Lupin sprang to his feet. He was prepared for everything but this. Yet something within him stronger than astonishment, an impulse of his whole nature, made him say, with a laugh:
"Oh, well done, well done!"
Daubrecq bowed his head, by way of thanks, and muttered:
"I haven't quite finished... A little patience, if you don't mind." And he continued, "Hullo! Prasville!... No, no, old chap, I'm not humbugging... You'll find Lupin here, with me, in my study... Lupin, who's worrying me like the rest of you... Oh, one more or less makes no difference to me! But, all the same, this one's a bit too pushing. And I am appealing to your sense of kindness. Rid me of the fellow, do... Half-a-dozen of your satellites and the two who are pacing up and down outside my house will be enough... Oh, while you're about it, go up to the third floor and rope in my cook as well... She's the famous Victoire: you know, Master Lupin's old nurse... And, look here, one more tip, to show you how I love you: send a squad of men to the Rue Chateaubriand, at the corner of the Rue Balzac... That's where our national hero lives, under the name of Michel Beaumont... Do you twig, old cockalorum? And now to business. Hustle!"

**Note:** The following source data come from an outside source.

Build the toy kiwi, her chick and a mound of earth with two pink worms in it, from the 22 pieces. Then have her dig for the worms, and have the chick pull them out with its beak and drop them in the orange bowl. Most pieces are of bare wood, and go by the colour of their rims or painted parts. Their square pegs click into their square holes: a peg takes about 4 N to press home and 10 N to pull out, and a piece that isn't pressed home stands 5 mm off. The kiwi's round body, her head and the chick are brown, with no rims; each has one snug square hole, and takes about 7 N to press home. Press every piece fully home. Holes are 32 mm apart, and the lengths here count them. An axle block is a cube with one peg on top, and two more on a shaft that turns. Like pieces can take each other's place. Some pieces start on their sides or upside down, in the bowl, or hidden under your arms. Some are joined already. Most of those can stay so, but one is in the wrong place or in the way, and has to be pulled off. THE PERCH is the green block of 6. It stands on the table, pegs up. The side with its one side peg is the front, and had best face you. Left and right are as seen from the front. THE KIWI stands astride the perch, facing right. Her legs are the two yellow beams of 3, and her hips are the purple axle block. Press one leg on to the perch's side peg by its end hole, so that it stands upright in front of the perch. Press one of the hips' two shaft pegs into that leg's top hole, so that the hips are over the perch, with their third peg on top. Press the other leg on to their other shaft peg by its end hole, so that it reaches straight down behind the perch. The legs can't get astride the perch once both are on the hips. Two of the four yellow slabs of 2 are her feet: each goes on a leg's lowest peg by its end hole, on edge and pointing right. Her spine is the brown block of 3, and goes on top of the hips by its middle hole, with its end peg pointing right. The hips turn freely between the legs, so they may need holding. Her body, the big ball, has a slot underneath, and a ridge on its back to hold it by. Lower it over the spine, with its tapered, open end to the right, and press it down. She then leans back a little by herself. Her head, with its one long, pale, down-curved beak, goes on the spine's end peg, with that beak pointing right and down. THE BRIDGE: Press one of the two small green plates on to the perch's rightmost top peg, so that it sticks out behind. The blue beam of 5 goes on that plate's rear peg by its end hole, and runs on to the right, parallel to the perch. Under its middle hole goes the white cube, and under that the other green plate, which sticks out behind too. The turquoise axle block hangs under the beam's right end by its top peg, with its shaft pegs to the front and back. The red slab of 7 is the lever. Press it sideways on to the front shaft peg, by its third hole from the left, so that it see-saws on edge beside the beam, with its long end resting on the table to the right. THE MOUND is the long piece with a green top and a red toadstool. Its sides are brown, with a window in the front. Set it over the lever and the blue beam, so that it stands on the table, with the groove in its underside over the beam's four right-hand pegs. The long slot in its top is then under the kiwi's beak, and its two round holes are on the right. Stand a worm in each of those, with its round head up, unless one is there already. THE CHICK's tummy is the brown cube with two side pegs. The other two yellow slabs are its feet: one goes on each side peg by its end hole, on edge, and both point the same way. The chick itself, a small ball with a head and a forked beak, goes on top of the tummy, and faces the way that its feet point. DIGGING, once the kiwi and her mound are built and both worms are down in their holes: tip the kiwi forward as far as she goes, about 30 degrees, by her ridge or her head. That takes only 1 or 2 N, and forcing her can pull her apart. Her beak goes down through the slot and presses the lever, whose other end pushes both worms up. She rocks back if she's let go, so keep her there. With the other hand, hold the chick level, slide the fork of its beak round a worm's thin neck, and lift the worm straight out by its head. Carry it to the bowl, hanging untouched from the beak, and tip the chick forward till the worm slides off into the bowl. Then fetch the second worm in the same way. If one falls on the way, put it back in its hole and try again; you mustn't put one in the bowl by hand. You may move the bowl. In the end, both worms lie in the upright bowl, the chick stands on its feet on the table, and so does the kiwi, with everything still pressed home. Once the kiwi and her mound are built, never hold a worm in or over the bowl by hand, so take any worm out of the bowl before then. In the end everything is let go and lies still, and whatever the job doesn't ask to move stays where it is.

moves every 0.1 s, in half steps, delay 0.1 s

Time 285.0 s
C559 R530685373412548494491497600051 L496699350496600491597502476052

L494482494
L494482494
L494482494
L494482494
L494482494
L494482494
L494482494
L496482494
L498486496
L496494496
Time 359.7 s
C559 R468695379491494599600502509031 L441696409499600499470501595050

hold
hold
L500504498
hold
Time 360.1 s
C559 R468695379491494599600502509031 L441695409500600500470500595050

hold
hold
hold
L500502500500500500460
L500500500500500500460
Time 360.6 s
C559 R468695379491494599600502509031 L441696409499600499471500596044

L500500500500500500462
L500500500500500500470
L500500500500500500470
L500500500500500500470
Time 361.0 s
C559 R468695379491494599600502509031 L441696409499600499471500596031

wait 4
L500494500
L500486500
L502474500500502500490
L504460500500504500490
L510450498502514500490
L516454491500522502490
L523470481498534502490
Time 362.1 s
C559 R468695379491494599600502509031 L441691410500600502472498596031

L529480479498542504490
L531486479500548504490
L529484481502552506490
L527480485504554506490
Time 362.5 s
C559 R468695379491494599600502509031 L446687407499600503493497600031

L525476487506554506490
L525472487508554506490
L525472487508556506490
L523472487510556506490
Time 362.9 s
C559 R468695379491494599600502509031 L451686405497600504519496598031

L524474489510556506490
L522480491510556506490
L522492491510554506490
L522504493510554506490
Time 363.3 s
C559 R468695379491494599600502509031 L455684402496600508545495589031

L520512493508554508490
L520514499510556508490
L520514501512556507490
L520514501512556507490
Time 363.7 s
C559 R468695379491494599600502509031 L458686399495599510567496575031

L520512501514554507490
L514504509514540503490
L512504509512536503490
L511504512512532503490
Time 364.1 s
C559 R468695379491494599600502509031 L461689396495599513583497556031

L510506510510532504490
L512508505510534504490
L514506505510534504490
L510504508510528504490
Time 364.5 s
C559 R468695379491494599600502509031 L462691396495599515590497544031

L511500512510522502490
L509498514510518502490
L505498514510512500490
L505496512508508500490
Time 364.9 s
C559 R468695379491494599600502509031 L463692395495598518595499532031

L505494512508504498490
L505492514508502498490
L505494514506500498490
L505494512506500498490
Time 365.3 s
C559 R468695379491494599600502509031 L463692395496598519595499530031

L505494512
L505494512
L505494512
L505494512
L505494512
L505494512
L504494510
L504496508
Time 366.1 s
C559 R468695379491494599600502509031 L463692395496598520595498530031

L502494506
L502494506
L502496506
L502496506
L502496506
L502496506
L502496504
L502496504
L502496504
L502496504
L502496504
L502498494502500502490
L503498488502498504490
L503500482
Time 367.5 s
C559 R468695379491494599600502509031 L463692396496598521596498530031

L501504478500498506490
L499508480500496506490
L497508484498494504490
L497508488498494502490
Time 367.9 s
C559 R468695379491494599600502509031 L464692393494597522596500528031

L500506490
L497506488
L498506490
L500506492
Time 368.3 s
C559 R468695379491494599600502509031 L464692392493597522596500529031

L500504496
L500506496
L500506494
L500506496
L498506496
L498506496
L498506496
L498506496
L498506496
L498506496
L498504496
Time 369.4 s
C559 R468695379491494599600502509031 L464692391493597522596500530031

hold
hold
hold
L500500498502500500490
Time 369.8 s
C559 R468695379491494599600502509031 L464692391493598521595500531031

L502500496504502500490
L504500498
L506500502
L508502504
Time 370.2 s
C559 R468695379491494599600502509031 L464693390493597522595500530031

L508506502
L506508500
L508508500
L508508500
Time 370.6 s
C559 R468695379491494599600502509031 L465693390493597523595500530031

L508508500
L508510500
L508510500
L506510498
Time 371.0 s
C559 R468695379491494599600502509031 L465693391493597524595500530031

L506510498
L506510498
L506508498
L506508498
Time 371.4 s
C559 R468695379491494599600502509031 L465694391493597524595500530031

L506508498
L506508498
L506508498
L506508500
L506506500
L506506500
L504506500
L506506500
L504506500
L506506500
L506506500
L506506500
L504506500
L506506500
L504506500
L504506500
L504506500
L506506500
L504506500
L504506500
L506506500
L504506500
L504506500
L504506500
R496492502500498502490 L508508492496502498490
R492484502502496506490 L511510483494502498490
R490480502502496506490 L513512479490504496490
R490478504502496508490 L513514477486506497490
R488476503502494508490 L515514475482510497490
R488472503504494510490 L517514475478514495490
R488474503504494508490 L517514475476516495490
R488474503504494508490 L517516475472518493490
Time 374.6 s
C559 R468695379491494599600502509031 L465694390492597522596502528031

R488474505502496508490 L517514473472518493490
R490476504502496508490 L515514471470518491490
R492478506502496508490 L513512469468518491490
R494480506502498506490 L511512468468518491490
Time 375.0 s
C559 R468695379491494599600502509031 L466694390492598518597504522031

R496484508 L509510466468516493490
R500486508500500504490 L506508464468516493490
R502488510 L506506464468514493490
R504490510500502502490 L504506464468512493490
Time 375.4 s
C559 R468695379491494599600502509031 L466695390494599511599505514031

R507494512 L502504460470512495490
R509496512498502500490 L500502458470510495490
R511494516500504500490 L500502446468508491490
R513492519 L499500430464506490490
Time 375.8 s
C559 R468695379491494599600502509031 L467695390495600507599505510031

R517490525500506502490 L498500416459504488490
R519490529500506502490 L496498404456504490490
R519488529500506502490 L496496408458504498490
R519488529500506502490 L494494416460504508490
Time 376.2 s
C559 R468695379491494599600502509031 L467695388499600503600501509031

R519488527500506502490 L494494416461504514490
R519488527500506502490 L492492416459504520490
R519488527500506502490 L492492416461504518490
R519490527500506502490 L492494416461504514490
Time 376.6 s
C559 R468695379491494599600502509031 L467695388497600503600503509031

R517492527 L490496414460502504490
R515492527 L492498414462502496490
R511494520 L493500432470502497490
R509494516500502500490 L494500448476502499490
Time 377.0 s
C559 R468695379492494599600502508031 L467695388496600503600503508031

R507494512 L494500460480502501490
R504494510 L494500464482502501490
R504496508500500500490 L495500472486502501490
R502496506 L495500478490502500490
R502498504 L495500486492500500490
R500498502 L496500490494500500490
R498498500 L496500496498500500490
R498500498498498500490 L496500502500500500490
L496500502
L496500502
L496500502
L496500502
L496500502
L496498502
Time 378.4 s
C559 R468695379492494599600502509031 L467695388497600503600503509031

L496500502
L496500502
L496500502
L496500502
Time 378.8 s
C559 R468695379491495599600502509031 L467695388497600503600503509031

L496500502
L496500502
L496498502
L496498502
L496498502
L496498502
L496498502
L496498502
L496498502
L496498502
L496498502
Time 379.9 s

When Daubrecq turned his head, Lupin was standing up, with clenched fists. His burst of admiration had not survived the rest of the speech and the revelations which Daubrecq had made about Victoire and the flat in the Rue Chateaubriand. The humiliation was too great; and Lupin no longer bothered to play the part of the small general practitioner. He had but one idea in his head: not to give way to the tremendous fit of rage that was urging him to rush at Daubrecq like a bull.
Daubrecq gave the sort of little cluck which, with him, did duty for a laugh. He came waddling up, with his hands in his trouser-pockets, and said, incisively:
"Don't you think that this is all for the best? I've cleared the ground, relieved the situation... At least, we now know where we stand. Lupin versus Daubrecq; and that's all about it. Besides, think of the time saved! Dr. Vernes, the divisional surgeon, would have taken two hours to spin his yarn! Whereas, like this, Master Lupin will be compelled to get his little story told in thirty minutes... unless he wants to get himself collared and his accomplices nabbed. What a shock! What a bolt from the blue! Thirty minutes and not a minute more. In thirty minutes from now, you'll have to clear out, scud away like a hare and beat a disordered retreat. Ha, ha, ha, what fun! I say, Polonius, you really are unlucky, each time you come up against Bibi Daubrecq! For it was you who were hiding behind that curtain, wasn't it, my ill-starred Polonius?"